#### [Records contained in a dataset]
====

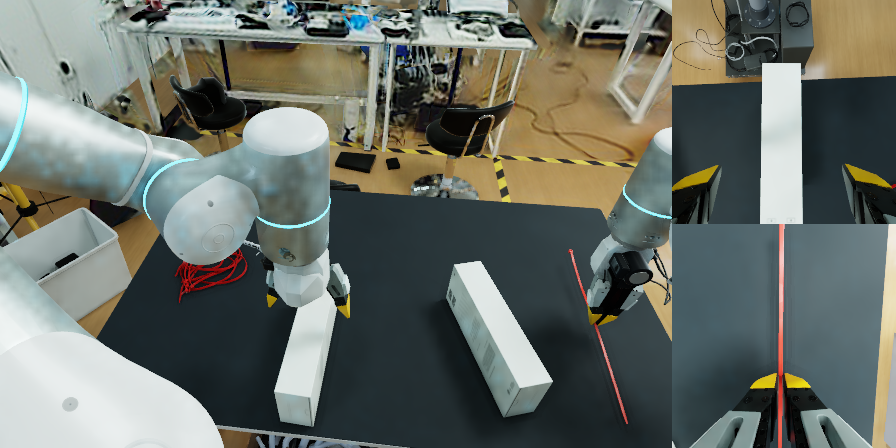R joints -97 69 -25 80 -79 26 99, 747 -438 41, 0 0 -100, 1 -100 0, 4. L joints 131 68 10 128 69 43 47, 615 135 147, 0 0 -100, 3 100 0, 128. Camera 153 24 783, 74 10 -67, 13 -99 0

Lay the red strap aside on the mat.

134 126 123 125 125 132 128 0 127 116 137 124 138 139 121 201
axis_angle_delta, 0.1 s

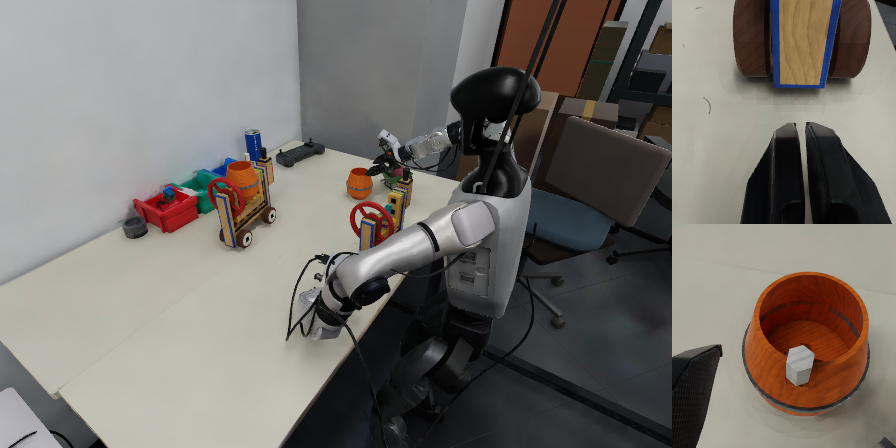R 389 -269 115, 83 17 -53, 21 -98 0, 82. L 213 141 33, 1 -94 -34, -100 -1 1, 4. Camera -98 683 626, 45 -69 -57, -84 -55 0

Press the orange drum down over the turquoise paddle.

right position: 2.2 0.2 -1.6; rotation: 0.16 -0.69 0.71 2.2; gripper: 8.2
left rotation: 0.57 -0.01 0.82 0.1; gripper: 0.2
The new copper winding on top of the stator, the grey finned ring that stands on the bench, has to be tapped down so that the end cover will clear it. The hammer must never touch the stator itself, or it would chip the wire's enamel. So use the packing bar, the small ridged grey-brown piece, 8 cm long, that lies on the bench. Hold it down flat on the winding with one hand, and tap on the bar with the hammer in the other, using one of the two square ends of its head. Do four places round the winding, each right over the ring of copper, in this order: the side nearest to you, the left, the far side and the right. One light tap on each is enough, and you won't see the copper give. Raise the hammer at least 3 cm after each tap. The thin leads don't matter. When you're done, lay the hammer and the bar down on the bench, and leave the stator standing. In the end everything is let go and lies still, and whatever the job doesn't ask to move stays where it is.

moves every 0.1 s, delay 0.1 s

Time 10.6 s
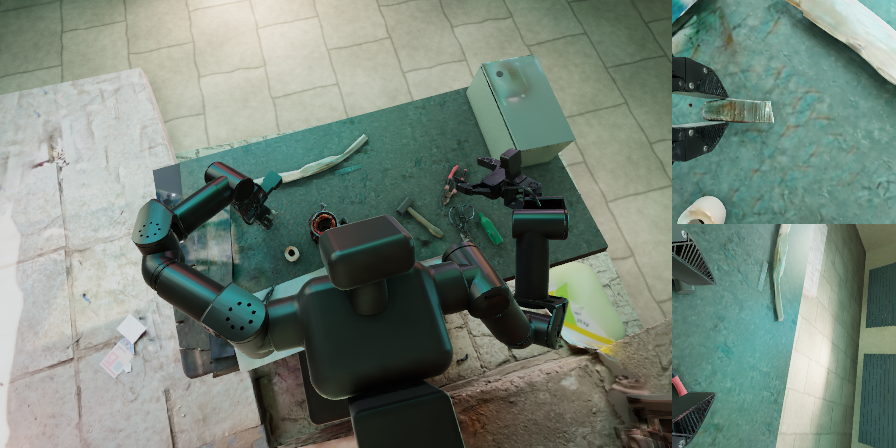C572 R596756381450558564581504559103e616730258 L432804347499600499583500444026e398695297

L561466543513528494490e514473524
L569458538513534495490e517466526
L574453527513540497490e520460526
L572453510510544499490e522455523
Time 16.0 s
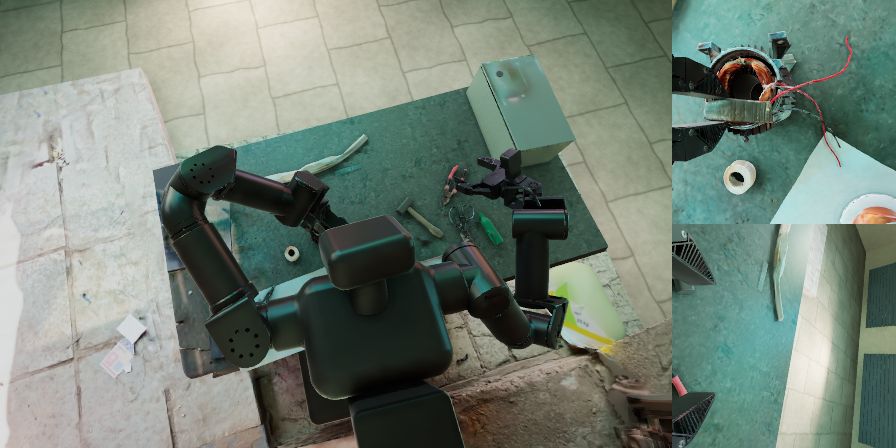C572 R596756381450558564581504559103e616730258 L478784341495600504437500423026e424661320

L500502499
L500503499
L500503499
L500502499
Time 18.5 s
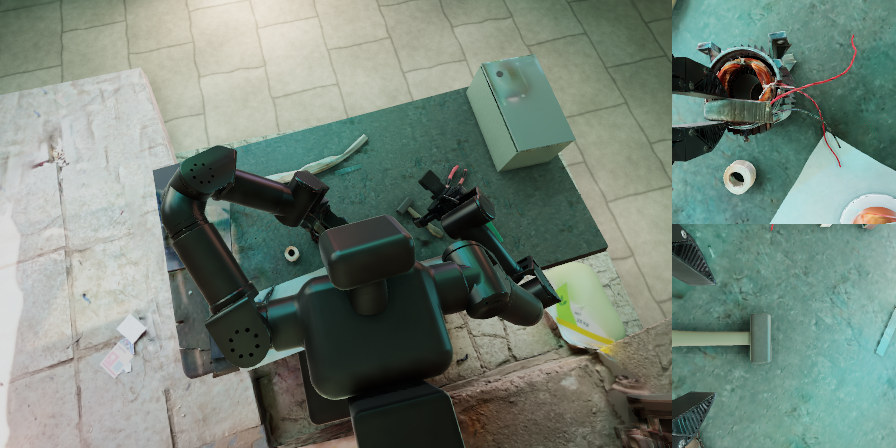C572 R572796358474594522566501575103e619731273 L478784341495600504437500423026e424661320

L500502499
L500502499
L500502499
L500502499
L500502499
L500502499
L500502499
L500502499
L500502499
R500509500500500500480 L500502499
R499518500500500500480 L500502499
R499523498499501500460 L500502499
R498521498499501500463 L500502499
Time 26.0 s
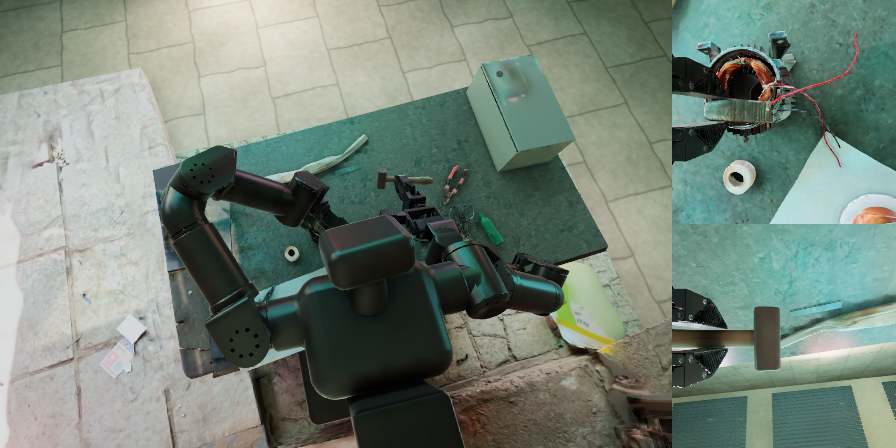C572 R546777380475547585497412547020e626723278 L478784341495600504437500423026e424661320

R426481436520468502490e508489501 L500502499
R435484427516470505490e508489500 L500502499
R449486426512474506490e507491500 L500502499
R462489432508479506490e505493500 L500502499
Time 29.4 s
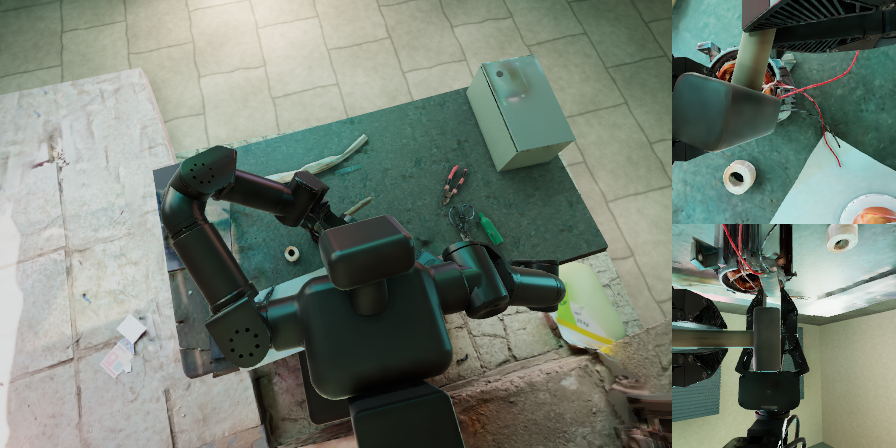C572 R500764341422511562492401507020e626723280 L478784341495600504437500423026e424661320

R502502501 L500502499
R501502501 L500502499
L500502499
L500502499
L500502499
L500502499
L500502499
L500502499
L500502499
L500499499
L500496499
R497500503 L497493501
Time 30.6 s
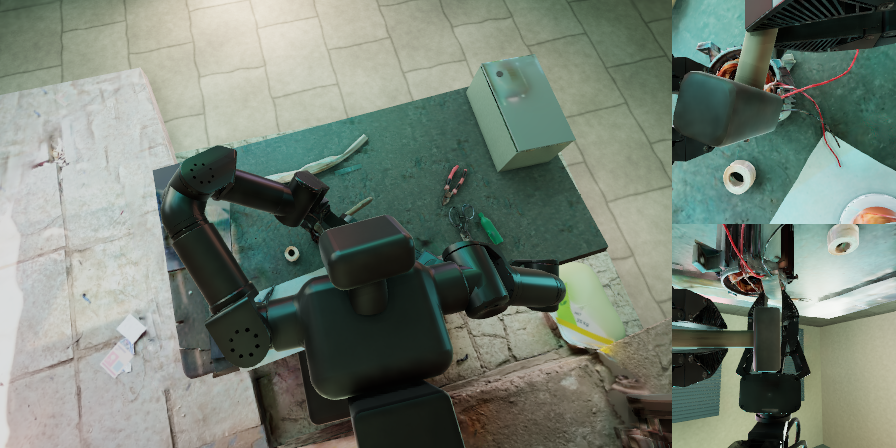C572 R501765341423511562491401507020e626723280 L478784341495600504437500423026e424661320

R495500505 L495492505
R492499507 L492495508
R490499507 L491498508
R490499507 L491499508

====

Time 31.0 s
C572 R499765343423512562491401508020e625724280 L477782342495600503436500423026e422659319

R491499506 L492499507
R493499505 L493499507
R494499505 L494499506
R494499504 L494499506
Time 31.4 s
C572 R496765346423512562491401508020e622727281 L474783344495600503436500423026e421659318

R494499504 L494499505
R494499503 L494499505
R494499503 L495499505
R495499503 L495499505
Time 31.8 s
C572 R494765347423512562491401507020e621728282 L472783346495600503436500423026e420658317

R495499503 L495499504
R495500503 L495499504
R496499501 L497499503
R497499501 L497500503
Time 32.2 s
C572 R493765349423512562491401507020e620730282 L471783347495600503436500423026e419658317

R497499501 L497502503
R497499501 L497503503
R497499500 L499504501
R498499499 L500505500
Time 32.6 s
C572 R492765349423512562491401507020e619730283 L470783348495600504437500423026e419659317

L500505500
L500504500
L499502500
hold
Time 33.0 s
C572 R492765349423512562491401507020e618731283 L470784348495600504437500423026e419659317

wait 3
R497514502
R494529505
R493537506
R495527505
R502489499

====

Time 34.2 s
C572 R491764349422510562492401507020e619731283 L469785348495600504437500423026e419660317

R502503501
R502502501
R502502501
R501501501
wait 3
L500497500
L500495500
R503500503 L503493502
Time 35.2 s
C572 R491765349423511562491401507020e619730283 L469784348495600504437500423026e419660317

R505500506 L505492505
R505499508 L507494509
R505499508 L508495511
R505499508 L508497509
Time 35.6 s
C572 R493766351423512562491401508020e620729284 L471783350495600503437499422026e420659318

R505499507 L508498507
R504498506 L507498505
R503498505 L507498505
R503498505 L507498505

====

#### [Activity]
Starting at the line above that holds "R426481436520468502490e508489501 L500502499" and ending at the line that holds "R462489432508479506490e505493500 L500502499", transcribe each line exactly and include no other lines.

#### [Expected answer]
R426481436520468502490e508489501 L500502499
R435484427516470505490e508489500 L500502499
R449486426512474506490e507491500 L500502499
R462489432508479506490e505493500 L500502499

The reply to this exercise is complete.